清佳の言葉「女には二種類ある。母と娘です。」がこの作品の本質を表しており、湊かなえさんがこの作品を書こうとしたきっかけです。

湊かなえさんのコメント

どうして『母性』のような話を書こうと感じたのかを説明するのはとても難しいのですが、あるときこう思ったんです。
女性には「母」と「娘」の二種類いるのではないか。
母になることができる女性と、娘であり続けたいと願う女性。
いいかえれば、「母性」を自然に持っているような女性と、どうやっても手に入れられない女性。
結婚して子供ができたら誰にでも自然に「母性」が芽生える、もっと強く言ってしまえば、女性であれば誰でも「母性」を持っている、と一般的に考えられているように思います。
果たしてそうでしょうか。
女性であれば誰でも「母」になれるのでしょうか。
そもそも、形もなく目にも見えない「母性」は、本当に存在しているのでしょうか。
直感的に、私は違うと思いました。
誰もが「母性」を持ち、「母」になれるとは限らないのではないか。
幸せな家庭で育ち、いつまでも愛するあのひとたちの子どものままでいたい、庇護され続けたい。
「母」であるよりも「娘」であり続けたい、とどまり続けたい。

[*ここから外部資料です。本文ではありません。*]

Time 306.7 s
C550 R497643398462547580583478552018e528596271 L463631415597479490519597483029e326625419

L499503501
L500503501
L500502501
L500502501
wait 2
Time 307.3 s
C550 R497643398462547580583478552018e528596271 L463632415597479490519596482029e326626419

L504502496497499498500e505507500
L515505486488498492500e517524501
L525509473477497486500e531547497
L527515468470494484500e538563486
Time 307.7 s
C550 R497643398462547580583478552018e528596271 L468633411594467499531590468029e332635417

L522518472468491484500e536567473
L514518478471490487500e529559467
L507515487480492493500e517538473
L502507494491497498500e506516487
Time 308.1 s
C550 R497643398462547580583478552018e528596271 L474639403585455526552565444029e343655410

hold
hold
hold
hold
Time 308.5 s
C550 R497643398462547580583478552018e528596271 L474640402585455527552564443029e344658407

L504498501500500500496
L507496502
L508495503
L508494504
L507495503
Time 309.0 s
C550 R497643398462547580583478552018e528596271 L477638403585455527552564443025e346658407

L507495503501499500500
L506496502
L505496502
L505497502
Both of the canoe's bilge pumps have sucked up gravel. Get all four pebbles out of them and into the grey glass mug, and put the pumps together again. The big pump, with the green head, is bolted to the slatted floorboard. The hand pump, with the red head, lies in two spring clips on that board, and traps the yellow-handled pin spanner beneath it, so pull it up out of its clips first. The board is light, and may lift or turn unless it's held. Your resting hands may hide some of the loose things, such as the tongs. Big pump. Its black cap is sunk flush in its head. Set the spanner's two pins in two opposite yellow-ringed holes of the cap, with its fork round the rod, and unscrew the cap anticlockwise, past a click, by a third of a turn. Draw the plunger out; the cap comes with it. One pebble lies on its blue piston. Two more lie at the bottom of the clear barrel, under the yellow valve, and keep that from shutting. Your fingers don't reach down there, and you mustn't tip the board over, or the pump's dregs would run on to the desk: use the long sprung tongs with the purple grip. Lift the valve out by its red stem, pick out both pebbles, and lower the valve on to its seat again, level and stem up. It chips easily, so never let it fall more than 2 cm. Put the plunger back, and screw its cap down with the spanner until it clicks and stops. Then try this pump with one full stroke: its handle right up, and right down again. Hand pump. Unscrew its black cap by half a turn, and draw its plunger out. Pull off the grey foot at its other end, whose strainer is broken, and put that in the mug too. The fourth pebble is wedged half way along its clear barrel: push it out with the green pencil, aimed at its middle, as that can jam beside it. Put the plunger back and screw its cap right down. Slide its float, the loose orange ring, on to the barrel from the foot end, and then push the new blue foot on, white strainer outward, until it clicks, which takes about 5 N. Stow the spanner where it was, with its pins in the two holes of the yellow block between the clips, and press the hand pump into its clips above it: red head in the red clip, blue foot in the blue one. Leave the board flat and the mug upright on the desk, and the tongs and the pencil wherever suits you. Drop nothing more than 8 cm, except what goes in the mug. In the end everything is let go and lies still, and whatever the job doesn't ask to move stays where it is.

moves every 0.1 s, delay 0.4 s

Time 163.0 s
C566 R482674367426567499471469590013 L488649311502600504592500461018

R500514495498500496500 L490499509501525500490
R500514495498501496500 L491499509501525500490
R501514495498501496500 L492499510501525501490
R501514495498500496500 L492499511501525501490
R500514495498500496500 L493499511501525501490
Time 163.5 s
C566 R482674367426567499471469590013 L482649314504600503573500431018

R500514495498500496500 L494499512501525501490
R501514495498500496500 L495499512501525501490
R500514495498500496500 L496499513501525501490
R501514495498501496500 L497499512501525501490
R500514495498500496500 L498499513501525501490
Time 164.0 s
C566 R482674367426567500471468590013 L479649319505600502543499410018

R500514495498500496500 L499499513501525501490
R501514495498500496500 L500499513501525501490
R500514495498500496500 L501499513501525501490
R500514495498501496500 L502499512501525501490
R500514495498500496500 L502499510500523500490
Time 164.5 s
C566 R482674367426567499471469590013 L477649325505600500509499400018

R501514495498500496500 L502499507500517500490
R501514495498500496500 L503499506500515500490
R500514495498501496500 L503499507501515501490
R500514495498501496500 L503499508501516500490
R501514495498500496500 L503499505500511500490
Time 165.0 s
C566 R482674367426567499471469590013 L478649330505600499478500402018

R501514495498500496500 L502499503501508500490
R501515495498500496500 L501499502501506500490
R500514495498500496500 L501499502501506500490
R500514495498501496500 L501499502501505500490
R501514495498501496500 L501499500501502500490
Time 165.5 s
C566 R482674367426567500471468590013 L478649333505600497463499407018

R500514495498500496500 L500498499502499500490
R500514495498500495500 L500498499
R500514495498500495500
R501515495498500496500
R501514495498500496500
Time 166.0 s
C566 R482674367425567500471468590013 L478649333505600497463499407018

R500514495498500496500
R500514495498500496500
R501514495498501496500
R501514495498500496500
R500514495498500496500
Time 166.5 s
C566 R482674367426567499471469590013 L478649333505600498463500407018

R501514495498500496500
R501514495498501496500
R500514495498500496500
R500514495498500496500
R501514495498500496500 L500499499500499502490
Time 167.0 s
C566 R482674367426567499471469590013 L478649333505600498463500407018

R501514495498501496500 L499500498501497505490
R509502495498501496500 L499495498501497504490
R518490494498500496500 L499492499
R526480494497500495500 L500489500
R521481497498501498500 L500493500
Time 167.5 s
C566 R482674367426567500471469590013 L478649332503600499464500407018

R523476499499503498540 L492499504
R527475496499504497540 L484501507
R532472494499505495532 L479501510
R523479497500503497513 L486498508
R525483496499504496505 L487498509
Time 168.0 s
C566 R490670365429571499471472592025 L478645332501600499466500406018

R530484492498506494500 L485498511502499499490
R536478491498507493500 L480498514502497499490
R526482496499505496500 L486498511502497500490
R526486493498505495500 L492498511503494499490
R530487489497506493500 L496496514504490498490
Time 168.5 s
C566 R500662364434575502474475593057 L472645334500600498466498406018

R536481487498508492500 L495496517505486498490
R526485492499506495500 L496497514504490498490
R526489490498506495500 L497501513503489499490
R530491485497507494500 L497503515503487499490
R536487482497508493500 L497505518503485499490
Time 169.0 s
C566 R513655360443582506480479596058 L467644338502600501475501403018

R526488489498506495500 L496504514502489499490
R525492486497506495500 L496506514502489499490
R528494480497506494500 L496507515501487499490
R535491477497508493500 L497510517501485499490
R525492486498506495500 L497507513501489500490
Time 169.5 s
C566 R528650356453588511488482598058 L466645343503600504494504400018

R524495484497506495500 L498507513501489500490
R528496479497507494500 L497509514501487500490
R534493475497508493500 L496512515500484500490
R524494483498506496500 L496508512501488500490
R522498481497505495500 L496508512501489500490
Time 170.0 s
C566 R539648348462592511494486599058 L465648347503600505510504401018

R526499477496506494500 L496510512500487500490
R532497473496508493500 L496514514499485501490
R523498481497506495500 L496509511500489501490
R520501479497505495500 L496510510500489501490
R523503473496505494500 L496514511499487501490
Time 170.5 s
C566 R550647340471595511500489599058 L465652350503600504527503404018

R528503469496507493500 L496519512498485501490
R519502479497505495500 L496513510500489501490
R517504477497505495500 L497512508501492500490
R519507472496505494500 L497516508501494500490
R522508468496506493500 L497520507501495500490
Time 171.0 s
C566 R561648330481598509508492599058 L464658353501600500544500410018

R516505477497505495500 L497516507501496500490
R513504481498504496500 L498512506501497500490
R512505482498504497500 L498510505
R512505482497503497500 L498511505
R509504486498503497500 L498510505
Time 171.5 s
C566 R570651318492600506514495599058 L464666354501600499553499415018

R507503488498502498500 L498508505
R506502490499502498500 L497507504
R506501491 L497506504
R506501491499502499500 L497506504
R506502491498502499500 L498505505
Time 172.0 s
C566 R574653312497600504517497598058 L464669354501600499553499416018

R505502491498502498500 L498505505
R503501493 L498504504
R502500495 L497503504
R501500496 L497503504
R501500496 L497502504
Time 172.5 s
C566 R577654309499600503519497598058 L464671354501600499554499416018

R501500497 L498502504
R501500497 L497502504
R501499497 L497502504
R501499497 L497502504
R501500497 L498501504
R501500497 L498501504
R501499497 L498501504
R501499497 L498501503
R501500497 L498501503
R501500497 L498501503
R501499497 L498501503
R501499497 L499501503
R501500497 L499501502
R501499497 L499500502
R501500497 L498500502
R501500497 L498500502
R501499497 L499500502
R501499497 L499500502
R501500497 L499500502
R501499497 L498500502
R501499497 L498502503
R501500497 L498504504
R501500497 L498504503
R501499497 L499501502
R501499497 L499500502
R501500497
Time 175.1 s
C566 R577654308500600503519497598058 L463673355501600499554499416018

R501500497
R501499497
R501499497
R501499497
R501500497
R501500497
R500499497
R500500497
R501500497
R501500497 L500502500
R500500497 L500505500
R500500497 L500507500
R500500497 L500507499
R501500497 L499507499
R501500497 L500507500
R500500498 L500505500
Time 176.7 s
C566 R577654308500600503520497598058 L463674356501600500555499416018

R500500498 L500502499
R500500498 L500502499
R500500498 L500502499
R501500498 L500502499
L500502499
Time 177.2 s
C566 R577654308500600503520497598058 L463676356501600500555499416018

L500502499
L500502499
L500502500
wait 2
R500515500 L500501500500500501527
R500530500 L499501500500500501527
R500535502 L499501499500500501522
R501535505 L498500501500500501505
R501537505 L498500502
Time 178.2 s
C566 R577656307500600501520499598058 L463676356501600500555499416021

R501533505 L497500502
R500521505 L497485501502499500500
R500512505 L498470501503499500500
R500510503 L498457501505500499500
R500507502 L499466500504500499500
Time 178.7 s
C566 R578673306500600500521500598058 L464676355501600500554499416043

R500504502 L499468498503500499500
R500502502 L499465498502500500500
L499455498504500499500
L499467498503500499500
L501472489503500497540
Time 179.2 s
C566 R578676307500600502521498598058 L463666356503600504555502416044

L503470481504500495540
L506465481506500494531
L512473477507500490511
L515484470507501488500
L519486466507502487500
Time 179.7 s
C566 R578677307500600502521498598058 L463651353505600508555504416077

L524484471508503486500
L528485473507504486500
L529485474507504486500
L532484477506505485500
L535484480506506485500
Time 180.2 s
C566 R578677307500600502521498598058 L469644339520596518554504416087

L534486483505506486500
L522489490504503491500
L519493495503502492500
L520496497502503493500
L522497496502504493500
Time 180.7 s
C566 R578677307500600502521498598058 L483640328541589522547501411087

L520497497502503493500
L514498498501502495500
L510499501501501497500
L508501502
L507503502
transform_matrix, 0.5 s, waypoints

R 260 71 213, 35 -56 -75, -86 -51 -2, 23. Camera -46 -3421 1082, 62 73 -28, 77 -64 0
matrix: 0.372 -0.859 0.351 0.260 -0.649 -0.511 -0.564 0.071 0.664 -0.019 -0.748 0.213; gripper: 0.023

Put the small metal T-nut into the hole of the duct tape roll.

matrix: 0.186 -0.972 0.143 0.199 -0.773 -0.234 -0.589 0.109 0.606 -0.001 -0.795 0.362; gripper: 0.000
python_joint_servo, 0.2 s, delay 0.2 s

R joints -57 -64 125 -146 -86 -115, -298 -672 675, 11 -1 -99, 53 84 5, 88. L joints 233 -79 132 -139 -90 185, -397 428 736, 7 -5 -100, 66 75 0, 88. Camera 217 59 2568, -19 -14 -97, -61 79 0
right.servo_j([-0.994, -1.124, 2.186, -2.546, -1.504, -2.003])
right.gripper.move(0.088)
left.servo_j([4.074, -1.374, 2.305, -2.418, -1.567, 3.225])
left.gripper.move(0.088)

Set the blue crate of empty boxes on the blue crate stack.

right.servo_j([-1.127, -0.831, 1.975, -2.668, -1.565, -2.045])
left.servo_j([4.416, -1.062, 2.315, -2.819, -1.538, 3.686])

そう思っている女性も、きっといるはずです。

まとめ

映画『母性』は、女性ならば誰もが「母性」を持っているというイメージに疑問を呈する作品でした。
母と娘の記憶の食い違い、そしてその食い違いがもたらす衝撃のラスト。
まだ観たことがないという方はぜひこの機会に観てみてくださいね。
Netflixで現在配信中です。

興味のある方は原作の小説『母性』もぜひご一読ください。